O Amor e o Destino escrita por Armamudi


Capítulo 1
Capítulo 1




Este capítulo também está disponível no +Fiction: plusfiction.com/book/638984/chapter/1

Como estou cansado! Cansado da rotina de estudar, ir na academia, passar em casa para comer e se arrumar para ir ao trabalho, trabalhar e voltar para casa. O inconveniente de se trabalhar em shopping (mesmo que você não trabalhe diretamente nos pisos de consumo do shopping e sim nos andares executivos acima destes) é que com o passar do tempo nós vamos criando uma certa “antipatia” de ir todo santo dia pra ele. Ainda bem que amanhã é sábado e estarei de folga, depois de alguns meses sem poder tirar uma folga com dois dias seguidos. Bom que vai dar pra eu terminar de ver os dois últimos episódios da série de Game of Thrones.

Com seis andares imensos, o shopping de Uberlândia, ou mais comumente chamado “Center Shopping” tem nos seus últimos três andares uma empresa de Call Center, onde concentra mais de quatro mil pessoas, a maioria com sua inconfundível vestimenta branca e azul. Não que eu não goste, mas pelo menos não são cores berrantes de uniforme. Ainda bem! Afinal já estou na empresa a pouco mais de um ano, e o trabalho é tranquilo, com pessoas de diversos gostos, estilos, manias e por aí vai. O mais legal é que com mais de 1,90m de altura, moreno e cabelos raspados, a maioria das mulheres acham que eu sou um rapaz ninfeto por não ter pelos no corpo, poucas espinhas, sorriso aberto e extrovertido. Não sou mesmo.

Lembro me da primeira vez em que estávamos numa reunião de equipe, e pra me fazer uma surpresa, o supervisor revelou que eu faria aniversário dali há dois dias. Como sempre fico sem graça, logo todos estavam cantando os “parabéns pra você” e no fim a trágica pergunta vinda de uma das meninas, senão me engano de nome Lorraine, para mim: - E então Fernando, tá fazendo quantos anos? Dava pra sentir o silencio dentro da sala, com todos olhando pra mim esperando a resposta. Eu com o copo de água na mão, tomei um gole de água e polidamente olhei pra ela e disse:

- Irei fazer trinta anos de idade.

Choque. Essa palavra define a reação das pessoas quando eu respondi. No mesmo momento em que terminei de dizer, a Lorraine com olhos e a boca escancarados me devolveu: - Nunca na minha vida eu pensaria que você tá fazendo trinta anos Fernando! Eu te daria uns vinte e dois anos fácil fácil!
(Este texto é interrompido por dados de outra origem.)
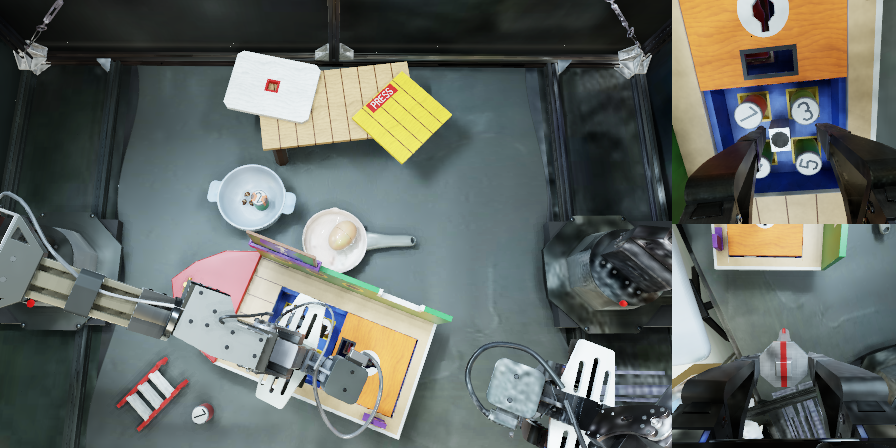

O que se seguiu após foram vários comentários sobre a minha idade, uns incrédulos, outros até que normais, e eu rindo internamente da situação embaraçante que todos estavam. Foi muito divertido.
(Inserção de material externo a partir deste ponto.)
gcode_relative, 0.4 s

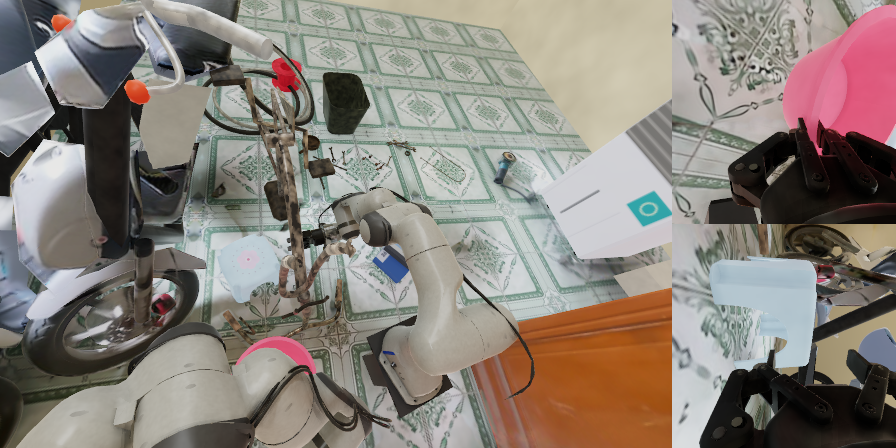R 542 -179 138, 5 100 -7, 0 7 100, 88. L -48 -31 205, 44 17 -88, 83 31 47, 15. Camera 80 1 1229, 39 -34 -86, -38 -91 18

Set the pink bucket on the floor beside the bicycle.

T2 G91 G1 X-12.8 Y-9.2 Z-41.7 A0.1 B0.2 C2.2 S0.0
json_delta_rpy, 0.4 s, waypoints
Desci do elevador apinhado de gente e saí apressado para o ponto de ônibus, afim de chegar rápido em casa pra tirar o peso do dia corrido. Ainda bem que não precisarei acordar cedo amanhã para ir à faculdade, o que meu sono agradece e muito. Ouvindo música japonesa em meu fone de ouvido, vejo as pessoas entrando e saindo do ônibus num movimento quase que universal. Todos os dias são assim, regidos por ações que as pessoas sempre repetem. A moça que vem da faculdade com sua bolsa marrom e seus quatro livros de Ética, um ensaio sobre A República de Platão, um Vade Mecum Jurídico e acima de todos eles “O reverso da medalha” de Sidney Sheldon; no ultimo banco do lado esquerdo do ônibus, o mesmo cara nerd com suas camisetas de Star Wars, um All Star preto e sempre com um mangá na mão; uma senhora de cabelos já brancos, com sua bolsa azul de lado, sentada no banco próximo ao cobrador, sempre conversando amistosamente. Eu pra variar quase sempre vou em pé, mas hoje dei sorte ao encontrar um banco vazio no fundo do ônibus. Do ponto do trabalho até o terminal de ônibus leva-se entre vinte a vinte cinco minutos, e nem percebo o tempo passar observando as pessoas, seus gestos e rituais próprios. O terminal estava passando por reformas e os pontos de parada dos ônibus para os bairros foram montados do lado de fora, causando uma bagunça durante algumas semanas até o pessoal acostumar a pegar seus ônibus no ponto certo. Já era dez e meia da noite e o vento estava gelado (graças ao mês de Jullho!), e estava uma delícia sentir o vento gelar a ponta do nariz. O ônibus que eu tinha que pegar pra ir pra casa, estava estacionando quando de repente um arrastão de pessoas se amontoou nas portas, loucas pra entrar e sentar nos bancos. Eu como sempre fico vendo o povo lutando pra ver quem entra primeiro. Foi aí que eu vi ele.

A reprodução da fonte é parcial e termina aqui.